Another use of SVM and cyber security is exemplified in [this paper, which discusses networks intrusion detection systems, or NIDS, and the role of SVM](https://ieeexplore.ieee.org/abstract/document/8463474) Throughout the many options of shallow machine learning/unsupervised learning methods like random forest, naïve bayes, and SVM, SVM was found the be best. Generally, unsupervised machine learning methods are often used in feature extraction and representation to improve the quality of data and improve the effectiveness of classification. The researchers in this case developed a self-taught deep learning based intrusion detection system utilizing SVM for network detection. In terms of binary and multiclass classifications, the performance of this system was most superior compared to other classification methods and intrusion detections.

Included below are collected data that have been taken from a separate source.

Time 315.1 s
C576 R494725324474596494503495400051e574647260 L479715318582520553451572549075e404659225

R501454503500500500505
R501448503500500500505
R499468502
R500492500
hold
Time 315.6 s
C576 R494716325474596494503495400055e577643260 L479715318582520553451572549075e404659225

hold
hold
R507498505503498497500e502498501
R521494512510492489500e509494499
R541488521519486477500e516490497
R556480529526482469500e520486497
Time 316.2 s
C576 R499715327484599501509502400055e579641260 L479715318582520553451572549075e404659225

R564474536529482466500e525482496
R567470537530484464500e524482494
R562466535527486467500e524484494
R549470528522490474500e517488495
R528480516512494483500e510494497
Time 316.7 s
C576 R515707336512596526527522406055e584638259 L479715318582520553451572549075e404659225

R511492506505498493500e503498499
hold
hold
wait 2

In addition to medicine and cyber security, SVM is also used for [rock stars](https:// www.mdpi.com/2071-1050/12/6/2229)-- in the context of predicting brittleness of rocks. Like the other researchers mentioned above in their works, these rockers discovered that SVM models rendered the most accurate results, and all four variations of other SVM models indicated the same least impactful feature of the model, allowing for clear and concise elimination and thus, better predictability.
In conclusion, SVM seems to reign in it’s effectiveness among a plethora of industries, not limited to the ones discussed in this essay. Despite some claiming that in the business world sometimes it’s better to make a quick decision rather than a good decision, SVM proves that it’s worthwhile when one makes a good decision, and takes their time in building an effective model.